Q3 FY09 is the first quarter when Indian businesses were influenced by the slowdown, despite the festival season. We now review the performance Vishal Retail – Megamart.
The company saw significant reduction in winter apparel sales witnessed during the quarter led by poor winter season in North India; which has resulted in an overall decline of 12-15% in the sales of the company. The app areal sales fell from 57% in Q2 to 54% in Q3 of overall sales.
Impact of seasonality coupled with low consumer sentiment owning to economic slowdown reflected across the Industry. This has resulted in the fall in average footfalls per day for the company as well. Average footfalls per day has fallen from 213,000 to 198,000.
The company currently has 181 stores and the spread is as follows,
- 148 Megamart
- 12 Cornermart
- 8 Fashionmart
- 13 Franchisees
First to reach new markets like Dimarpur (Nagaland), Bhadrak (Orissa), Faridabad & Panipat (Haryana), Jawali (HP), Sunam (Punjab), Bharatpur (Rajasthan), Mirzapur & Raibareilly (UP) and Kolhapur & Nagpur (Maharashtra) with middle income demographic profile.
How Vishal Retail Megamart is Cutting costs ?
- Rent Reduction – Reducing area in 12 stores with existing sq ft >25,000. Regional warehouses have been abandoned; while the warehouses in the NCR are being consolidated. Total reduction in rental bill is expected to be 20%.
- Efficient Packaging Solutions – Negotiation for barcoding and unitized packing at vendor’s end and recycling of cartons.
- Minimal Inventory Levels – Targeting to lower inventory levels by aligning future buying and improving internal controls.

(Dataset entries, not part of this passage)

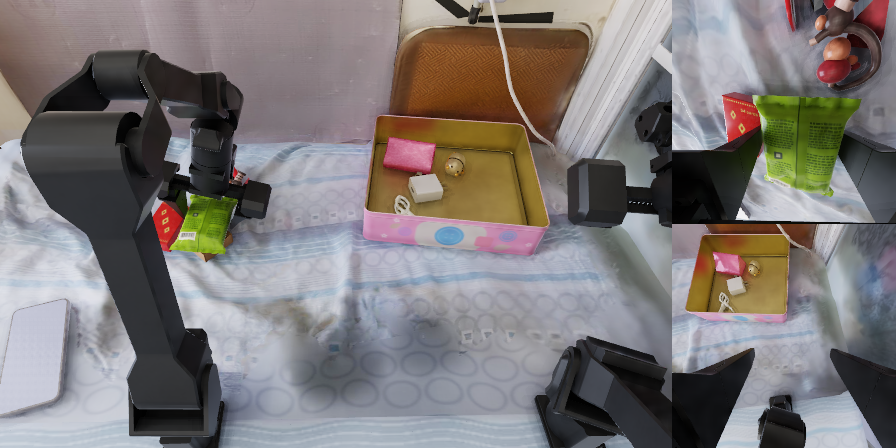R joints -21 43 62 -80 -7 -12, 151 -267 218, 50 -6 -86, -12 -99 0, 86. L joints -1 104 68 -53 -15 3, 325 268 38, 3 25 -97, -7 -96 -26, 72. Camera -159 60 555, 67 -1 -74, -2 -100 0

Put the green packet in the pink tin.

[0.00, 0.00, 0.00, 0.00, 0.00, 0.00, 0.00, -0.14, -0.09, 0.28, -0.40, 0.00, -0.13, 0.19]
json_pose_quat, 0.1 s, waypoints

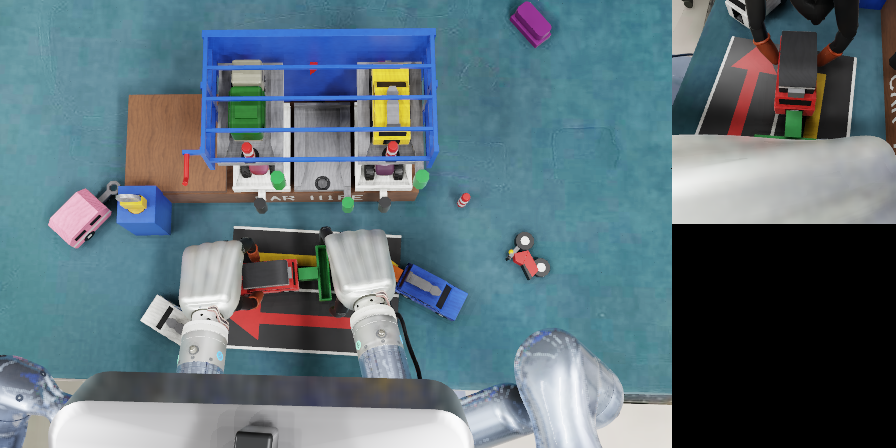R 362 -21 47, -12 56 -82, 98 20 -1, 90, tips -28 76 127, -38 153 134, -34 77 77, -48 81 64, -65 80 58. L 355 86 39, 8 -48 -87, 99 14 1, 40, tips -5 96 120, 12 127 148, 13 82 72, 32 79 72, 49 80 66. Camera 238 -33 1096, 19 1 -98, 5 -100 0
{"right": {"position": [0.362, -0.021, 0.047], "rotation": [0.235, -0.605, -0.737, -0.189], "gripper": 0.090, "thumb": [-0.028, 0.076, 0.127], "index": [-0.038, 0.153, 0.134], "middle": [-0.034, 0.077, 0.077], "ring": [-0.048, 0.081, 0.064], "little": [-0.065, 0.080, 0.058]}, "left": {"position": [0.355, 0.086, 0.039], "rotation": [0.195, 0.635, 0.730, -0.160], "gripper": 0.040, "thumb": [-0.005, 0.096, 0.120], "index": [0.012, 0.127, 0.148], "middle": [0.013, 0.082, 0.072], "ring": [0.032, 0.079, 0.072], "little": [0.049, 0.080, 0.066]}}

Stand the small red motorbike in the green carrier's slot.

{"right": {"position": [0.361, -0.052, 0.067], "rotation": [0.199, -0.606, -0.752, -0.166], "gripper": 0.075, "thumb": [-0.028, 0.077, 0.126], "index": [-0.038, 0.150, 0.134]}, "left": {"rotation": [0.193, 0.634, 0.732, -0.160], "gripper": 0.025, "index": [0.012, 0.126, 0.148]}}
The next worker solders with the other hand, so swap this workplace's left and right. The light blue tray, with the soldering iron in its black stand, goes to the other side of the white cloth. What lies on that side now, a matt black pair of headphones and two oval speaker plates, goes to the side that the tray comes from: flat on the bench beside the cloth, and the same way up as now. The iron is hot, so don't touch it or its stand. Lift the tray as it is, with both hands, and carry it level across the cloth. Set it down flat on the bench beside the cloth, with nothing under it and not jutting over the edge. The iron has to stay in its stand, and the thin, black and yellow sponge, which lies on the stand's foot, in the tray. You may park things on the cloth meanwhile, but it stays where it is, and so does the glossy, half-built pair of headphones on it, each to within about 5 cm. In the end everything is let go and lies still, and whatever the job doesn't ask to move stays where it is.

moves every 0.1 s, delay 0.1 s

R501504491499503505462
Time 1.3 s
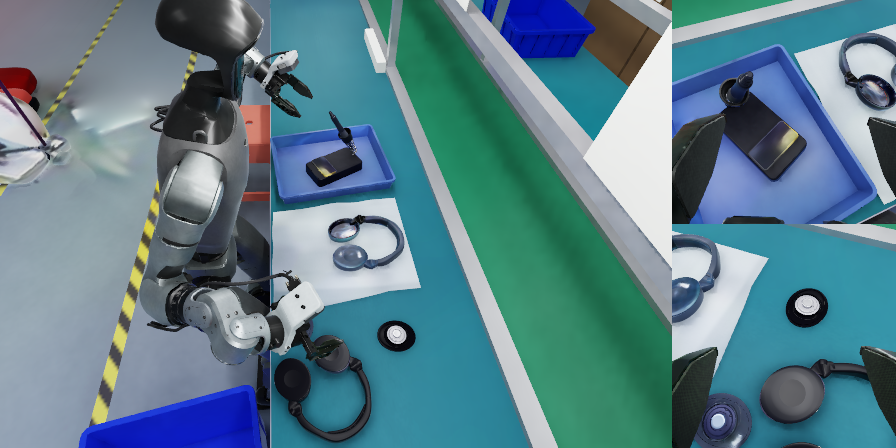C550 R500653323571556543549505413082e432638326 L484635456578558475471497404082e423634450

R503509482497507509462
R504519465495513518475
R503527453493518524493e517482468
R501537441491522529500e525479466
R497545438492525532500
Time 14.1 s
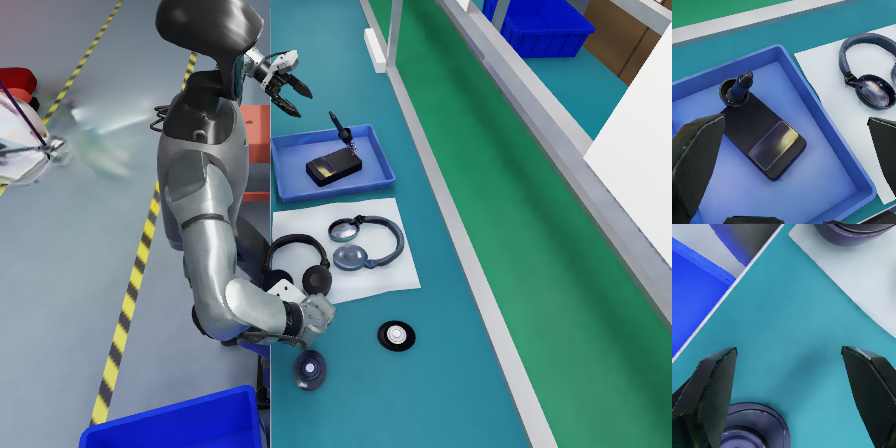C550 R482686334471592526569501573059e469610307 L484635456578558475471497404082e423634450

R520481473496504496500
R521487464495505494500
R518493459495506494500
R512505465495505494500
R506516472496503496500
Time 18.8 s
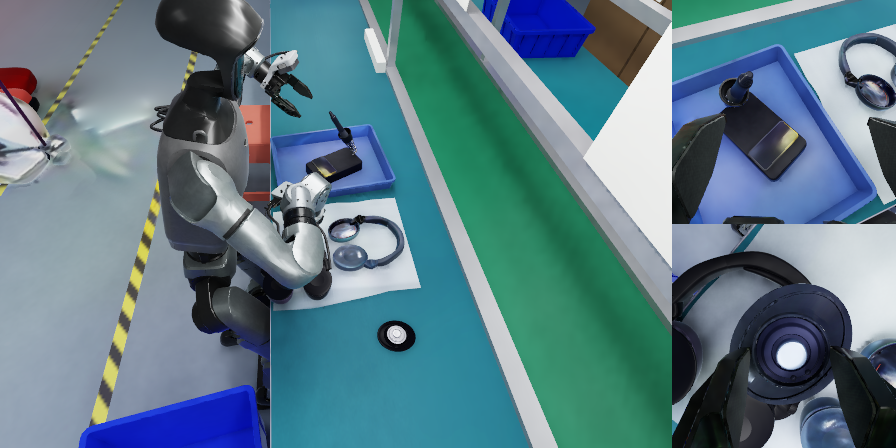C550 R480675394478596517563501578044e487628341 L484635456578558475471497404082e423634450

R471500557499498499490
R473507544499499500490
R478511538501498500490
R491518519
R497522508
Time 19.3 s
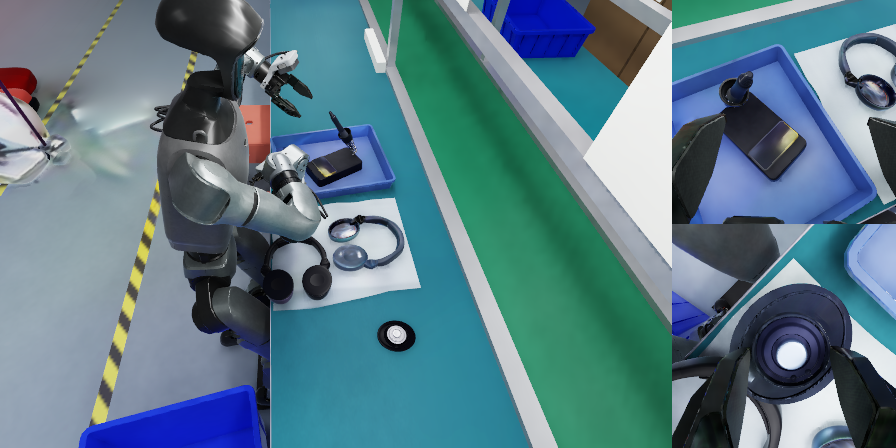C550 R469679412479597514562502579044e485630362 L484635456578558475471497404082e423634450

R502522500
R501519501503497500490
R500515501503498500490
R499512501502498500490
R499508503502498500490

Aggressive offering of discounts, promotional schemes, customized at store level.
- Space Selling – Negotiating with distributors of FMCG products of lesser known brands to sell display space in stores
- Start shop-in-Shop – Renting out excess space in multiple stores to independent vendors. 200,000 sq. ft. area expected to be leased out at an average realisation of Rs 200/sq ft
- More Franchisees – Space expansion to be driven by less capital intensive franchisee model to reduce funding requirements for growth
Hopefully these measures will lead to some stability in the Net margins which dropped to less than 1% in Q3 FY09.